Full disclosure: I’m currently in the process of revising a travel guide (Globe Pequot’s Insiders’ Guide to the Twin Cities) that might be considered a competitor to the guide (Arts America) that I’m reviewing. Fuller disclosure: the process of revising a travel guide has often caused me to wonder whether the book-length travel guide, as a form, is outdated. Has the increasingly accessible Web rendered obsolete hard-copy books that list addresses, phone numbers, and brief descriptions?
Not entirely. It’s still nice to have something with static text and maps that you can refer to without turning on or scrolling to or linking from or launching. The best book-form travel guides will remain useful for some time. Whether the Insiders’ Guide is one of them, you will have to decide for yourself; I can tell you with some confidence, though, that Arts America (Huntington Press) is not.
The goal of Arts America is to provide a nationwide guide to finding and gaining affordable access to “the best art museums, theater, classical music, opera, jazz, dance, film, and summer festivals in America.” In practice, that means that the book includes variably comprehensive information on “the 20 most significant U.S. cities” (our metro area counting as one entry among them), with information on a few dozen more available on the book’s Web site.

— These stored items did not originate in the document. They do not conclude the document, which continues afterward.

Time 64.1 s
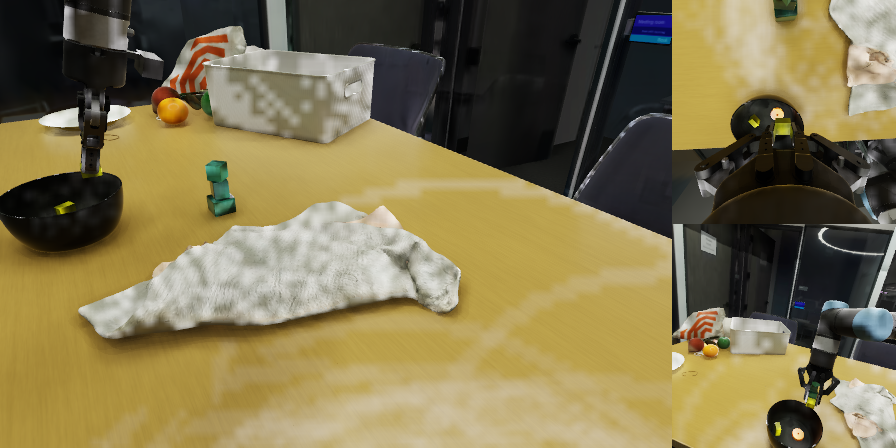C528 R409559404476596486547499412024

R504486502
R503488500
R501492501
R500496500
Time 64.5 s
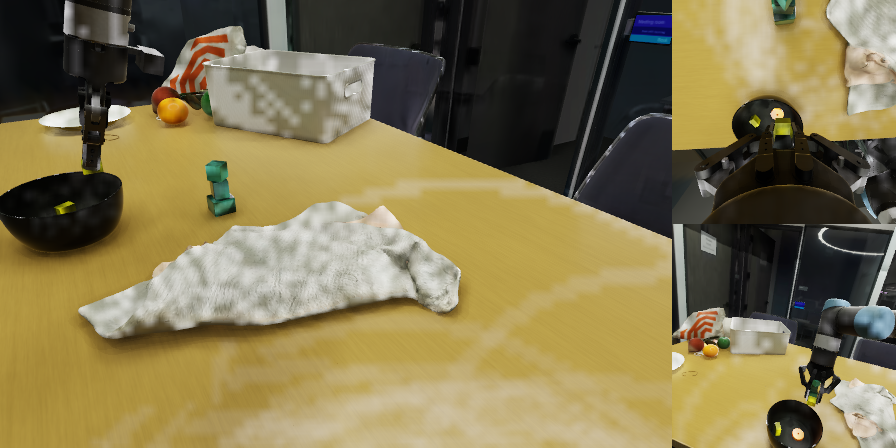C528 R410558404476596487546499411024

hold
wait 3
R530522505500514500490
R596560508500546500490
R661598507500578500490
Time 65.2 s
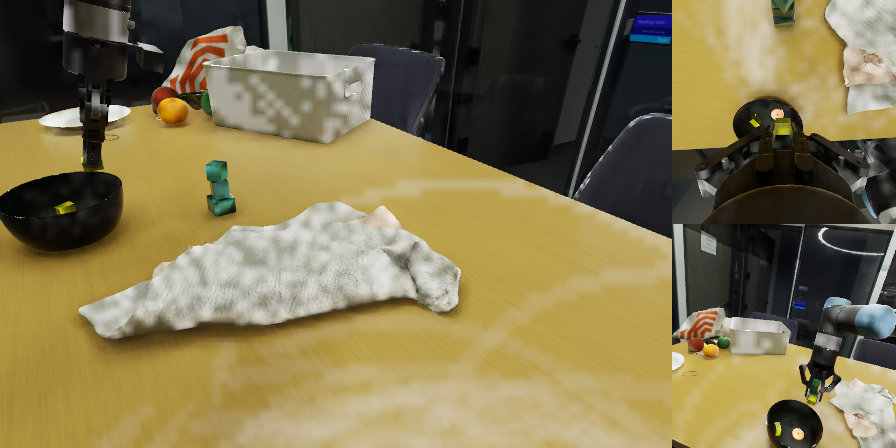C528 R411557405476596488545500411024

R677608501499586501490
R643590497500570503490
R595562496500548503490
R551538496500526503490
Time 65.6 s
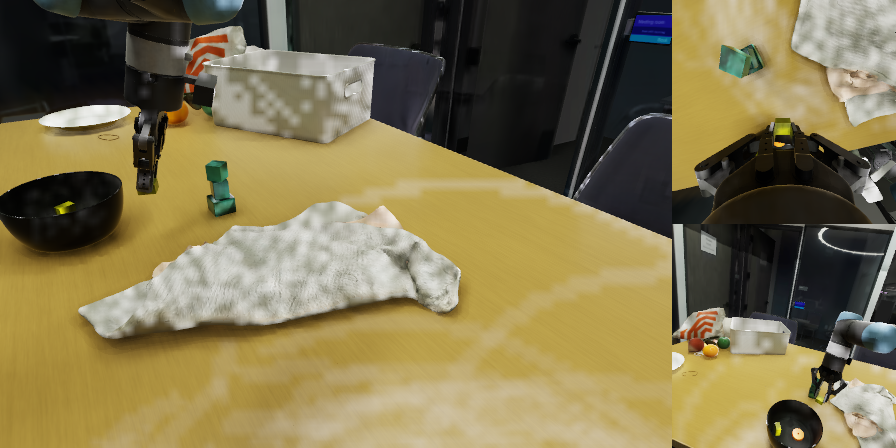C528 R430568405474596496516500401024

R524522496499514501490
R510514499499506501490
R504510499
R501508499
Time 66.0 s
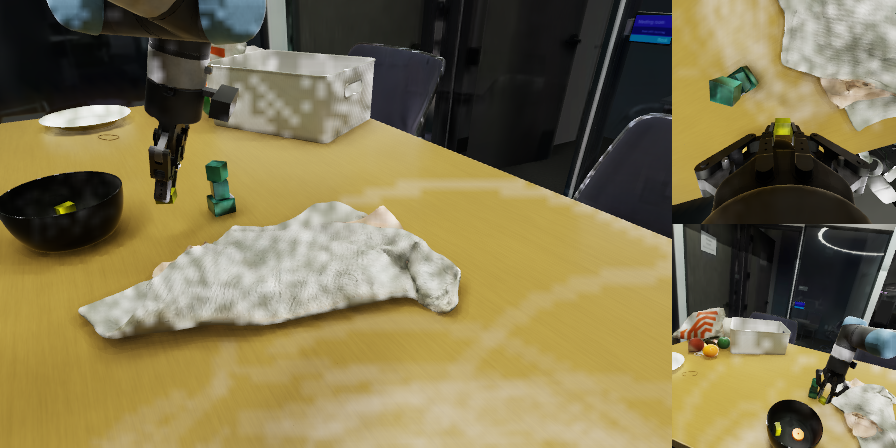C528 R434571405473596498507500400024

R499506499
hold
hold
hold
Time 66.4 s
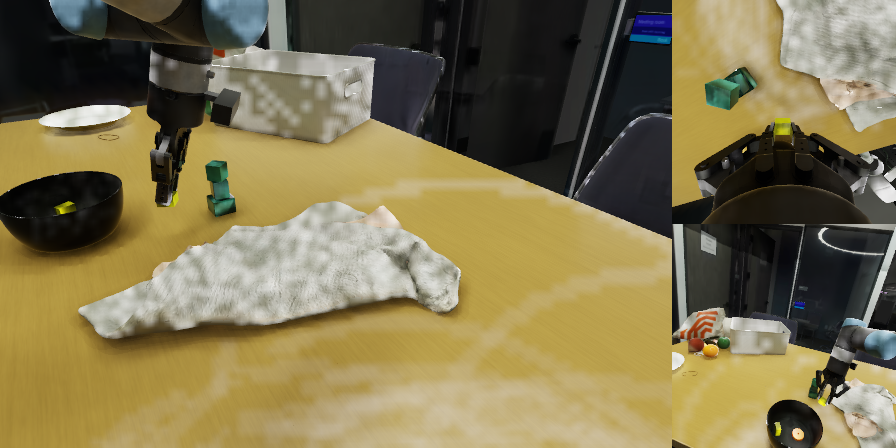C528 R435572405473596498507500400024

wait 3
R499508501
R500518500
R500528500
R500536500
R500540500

The fact that the Web site contains information only on the B-cities and not on the “most significant” cities (take that, St. Louis!)—for information on the top 20, you need to buy the book—is symptomatic of the ill-conceived nature of the whole project. The intention is admirable, and some of the general tips in the book’s introduction are valuable, but beyond that it’s not clear why anyone would need to own a copy of Arts America. The listings are decent—there are no glaring omissions in the Twin Cities’ section, though its writers seem to be under the impression that the Guthrie and the Walker are still adjacent—but for every city they’re far less comprehensive than you’d find in a dedicated travel guide for that city. The special information on deals and discounts at particular venues is nothing beyond, and of course less current than, what you’d find on any organization’s Web site.

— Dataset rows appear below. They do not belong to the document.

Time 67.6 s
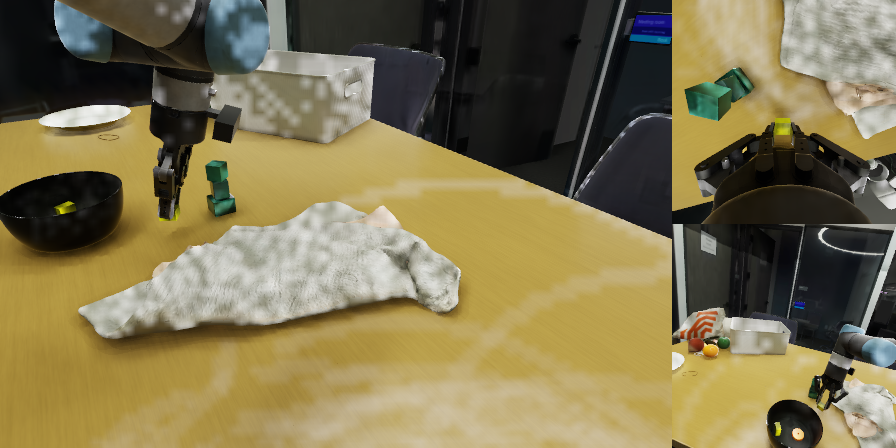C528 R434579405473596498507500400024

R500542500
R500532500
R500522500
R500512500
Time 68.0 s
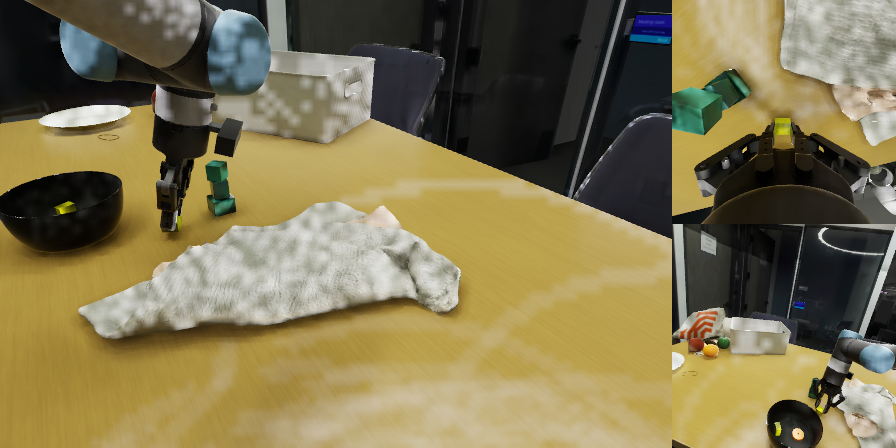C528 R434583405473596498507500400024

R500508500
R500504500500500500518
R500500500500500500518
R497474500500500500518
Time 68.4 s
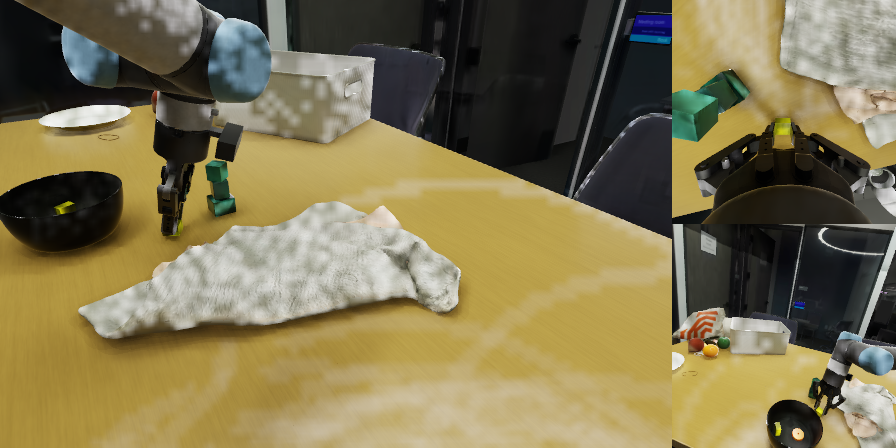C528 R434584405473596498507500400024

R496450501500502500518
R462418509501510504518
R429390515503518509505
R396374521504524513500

Who is this guide for? Not for residents of any of the 20 cities—why spend $25 on a national guide when you could get a much more comprehensive guide to your own city for half that price? Possibly for people who travel often to different cities around the country, though any chamber-of-commerce Web site could provide you with just about the same information for free. Arts America‘s value as a book rather than a Web site is compromised by its bulk—you’re not going to carry 534 pages about the arts in America around Pittsburgh with you.
As I’ve noted, though, I’m not the ideal reviewer for this book. By all means, if you find someone who might appreciate this book, let them know—and let me know, too.